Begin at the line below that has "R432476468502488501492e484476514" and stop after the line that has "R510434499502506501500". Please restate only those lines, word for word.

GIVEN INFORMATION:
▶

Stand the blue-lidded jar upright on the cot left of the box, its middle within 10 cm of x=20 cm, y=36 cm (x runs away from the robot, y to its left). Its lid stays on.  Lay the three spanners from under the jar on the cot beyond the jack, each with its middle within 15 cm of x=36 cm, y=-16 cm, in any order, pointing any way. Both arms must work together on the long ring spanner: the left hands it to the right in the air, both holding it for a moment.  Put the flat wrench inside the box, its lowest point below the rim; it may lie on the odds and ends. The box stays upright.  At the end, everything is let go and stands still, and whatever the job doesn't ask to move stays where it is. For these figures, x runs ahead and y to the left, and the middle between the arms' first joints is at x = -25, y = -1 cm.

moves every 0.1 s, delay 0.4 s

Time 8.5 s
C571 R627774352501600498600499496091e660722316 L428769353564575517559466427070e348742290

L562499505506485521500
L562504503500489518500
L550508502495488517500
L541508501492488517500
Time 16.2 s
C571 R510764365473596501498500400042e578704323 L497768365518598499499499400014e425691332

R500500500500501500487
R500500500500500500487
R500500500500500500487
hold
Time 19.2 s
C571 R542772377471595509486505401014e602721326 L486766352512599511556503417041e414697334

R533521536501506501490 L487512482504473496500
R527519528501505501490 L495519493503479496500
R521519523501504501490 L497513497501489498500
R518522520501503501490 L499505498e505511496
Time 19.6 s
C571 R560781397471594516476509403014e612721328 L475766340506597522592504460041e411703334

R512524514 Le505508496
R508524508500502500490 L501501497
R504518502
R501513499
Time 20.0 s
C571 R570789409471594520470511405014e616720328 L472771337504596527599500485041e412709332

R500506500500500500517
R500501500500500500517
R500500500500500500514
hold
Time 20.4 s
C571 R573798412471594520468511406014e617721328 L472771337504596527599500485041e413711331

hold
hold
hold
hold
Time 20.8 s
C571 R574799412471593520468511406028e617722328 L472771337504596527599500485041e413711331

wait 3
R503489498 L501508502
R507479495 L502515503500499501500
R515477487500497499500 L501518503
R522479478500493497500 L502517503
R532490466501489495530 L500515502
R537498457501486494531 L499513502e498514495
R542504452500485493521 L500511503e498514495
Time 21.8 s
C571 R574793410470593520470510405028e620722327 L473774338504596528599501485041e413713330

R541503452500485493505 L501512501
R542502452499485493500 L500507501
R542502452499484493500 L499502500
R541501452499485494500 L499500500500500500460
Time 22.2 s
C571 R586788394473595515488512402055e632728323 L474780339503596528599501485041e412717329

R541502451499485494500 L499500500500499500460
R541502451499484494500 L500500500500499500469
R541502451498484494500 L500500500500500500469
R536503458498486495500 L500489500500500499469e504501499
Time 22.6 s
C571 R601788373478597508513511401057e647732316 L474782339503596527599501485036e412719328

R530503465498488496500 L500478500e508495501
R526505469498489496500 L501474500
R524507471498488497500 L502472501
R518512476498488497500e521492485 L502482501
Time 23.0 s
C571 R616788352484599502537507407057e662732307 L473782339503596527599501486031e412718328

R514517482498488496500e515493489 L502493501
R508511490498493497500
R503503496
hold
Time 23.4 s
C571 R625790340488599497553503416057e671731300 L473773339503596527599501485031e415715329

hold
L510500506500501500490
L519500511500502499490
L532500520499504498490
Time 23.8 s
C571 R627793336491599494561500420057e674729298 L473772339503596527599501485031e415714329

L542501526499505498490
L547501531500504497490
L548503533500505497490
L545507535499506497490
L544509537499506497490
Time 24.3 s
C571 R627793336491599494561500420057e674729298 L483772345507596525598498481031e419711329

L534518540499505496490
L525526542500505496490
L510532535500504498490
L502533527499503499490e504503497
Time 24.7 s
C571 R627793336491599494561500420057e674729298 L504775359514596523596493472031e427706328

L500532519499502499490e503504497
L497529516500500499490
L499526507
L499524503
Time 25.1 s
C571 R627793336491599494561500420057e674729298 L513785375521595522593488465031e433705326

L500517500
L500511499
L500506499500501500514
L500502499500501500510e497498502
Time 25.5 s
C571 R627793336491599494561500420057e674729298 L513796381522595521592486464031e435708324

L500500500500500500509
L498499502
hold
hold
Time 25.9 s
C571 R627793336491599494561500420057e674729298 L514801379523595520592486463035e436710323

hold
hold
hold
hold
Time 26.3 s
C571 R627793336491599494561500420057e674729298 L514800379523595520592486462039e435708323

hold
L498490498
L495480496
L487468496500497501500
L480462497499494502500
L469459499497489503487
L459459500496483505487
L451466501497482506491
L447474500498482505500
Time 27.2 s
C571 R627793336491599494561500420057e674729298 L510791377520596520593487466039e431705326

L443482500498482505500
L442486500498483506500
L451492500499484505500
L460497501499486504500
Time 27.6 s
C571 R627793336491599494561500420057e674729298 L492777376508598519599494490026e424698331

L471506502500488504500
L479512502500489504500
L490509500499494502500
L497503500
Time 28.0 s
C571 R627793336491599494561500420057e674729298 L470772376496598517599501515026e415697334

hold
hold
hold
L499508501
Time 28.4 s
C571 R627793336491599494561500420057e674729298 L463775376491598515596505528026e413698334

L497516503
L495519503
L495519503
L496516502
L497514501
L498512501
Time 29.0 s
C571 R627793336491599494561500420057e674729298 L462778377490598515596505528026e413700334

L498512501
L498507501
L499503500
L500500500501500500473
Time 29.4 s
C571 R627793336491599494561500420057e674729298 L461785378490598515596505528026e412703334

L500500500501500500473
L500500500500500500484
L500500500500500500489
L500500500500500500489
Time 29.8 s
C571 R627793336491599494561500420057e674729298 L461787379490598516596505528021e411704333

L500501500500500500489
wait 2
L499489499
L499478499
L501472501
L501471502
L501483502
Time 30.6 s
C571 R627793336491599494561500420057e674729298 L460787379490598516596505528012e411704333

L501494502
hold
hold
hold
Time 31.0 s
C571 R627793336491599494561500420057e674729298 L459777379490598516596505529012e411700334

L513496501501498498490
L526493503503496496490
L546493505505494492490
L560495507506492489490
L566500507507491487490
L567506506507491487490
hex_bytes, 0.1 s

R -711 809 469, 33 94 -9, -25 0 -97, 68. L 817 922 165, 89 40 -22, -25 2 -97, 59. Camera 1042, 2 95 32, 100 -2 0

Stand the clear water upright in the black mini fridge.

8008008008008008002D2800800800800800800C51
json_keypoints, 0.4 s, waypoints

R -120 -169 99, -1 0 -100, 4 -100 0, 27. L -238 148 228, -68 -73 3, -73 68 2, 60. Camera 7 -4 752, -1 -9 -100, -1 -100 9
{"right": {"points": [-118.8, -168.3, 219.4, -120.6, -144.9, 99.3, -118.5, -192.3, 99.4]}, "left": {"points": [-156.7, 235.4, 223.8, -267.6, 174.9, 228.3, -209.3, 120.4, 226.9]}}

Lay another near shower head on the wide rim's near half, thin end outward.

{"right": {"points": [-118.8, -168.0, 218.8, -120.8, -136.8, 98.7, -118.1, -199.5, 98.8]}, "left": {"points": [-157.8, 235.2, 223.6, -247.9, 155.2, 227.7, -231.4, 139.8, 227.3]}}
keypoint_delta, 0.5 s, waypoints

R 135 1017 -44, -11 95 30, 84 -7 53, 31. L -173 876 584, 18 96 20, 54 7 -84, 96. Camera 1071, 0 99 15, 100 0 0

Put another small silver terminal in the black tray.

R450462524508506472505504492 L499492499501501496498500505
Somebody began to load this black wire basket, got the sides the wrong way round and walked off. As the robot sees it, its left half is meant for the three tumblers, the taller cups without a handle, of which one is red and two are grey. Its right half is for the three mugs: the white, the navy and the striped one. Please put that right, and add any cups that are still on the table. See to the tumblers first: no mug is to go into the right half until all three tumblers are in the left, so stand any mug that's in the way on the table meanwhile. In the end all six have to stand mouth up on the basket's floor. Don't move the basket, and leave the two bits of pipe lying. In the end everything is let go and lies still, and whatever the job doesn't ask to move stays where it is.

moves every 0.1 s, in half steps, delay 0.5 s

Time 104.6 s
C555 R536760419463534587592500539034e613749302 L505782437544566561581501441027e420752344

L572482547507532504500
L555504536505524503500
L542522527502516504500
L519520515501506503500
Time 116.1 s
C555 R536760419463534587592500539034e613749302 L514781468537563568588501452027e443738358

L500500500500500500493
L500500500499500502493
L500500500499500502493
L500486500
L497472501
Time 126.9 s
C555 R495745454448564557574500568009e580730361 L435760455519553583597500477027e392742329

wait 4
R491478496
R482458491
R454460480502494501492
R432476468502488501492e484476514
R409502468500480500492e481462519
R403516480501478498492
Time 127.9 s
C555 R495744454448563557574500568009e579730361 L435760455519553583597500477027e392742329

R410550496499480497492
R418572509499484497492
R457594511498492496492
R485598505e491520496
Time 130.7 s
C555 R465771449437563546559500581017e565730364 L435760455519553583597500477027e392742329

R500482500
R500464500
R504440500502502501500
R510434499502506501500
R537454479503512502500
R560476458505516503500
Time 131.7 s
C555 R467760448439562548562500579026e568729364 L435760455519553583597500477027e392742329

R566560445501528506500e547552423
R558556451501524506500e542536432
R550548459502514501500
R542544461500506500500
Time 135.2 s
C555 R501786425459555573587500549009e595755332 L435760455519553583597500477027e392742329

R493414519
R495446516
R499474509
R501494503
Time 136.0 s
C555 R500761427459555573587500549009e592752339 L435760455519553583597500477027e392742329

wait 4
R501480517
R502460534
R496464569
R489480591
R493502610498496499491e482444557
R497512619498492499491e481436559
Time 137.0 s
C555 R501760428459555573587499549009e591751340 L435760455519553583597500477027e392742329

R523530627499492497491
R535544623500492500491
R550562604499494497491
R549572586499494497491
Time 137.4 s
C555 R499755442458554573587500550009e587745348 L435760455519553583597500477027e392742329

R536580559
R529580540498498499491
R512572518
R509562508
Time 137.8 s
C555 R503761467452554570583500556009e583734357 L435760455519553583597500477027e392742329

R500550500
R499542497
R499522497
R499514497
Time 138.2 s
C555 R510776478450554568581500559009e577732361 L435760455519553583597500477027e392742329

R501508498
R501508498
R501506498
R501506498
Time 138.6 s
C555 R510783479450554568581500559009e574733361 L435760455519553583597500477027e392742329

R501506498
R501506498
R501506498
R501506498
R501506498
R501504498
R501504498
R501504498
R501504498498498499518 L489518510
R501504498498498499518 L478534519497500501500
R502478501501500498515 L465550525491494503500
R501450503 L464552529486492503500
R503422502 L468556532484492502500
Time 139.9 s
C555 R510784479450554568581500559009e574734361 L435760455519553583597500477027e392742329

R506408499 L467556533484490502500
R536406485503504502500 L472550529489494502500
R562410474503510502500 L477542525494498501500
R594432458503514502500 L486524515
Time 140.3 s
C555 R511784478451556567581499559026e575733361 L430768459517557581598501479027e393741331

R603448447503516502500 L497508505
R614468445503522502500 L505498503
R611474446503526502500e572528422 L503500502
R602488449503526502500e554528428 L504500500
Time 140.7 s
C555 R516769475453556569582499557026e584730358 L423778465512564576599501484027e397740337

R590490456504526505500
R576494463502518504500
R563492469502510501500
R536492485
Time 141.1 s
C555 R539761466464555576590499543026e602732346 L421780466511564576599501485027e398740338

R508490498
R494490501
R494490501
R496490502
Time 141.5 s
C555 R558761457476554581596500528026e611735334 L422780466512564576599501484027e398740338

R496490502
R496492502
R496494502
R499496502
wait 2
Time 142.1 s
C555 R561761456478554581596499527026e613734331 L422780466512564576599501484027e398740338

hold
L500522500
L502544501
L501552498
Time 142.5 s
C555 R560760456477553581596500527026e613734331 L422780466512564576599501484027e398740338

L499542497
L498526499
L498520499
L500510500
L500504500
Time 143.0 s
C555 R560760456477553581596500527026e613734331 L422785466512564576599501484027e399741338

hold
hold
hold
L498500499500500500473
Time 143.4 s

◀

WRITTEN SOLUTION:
R432476468502488501492e484476514
R409502468500480500492e481462519
R403516480501478498492
Time 127.9 s
C555 R495744454448563557574500568009e579730361 L435760455519553583597500477027e392742329

R410550496499480497492
R418572509499484497492
R457594511498492496492
R485598505e491520496
Time 130.7 s
C555 R465771449437563546559500581017e565730364 L435760455519553583597500477027e392742329

R500482500
R500464500
R504440500502502501500
R510434499502506501500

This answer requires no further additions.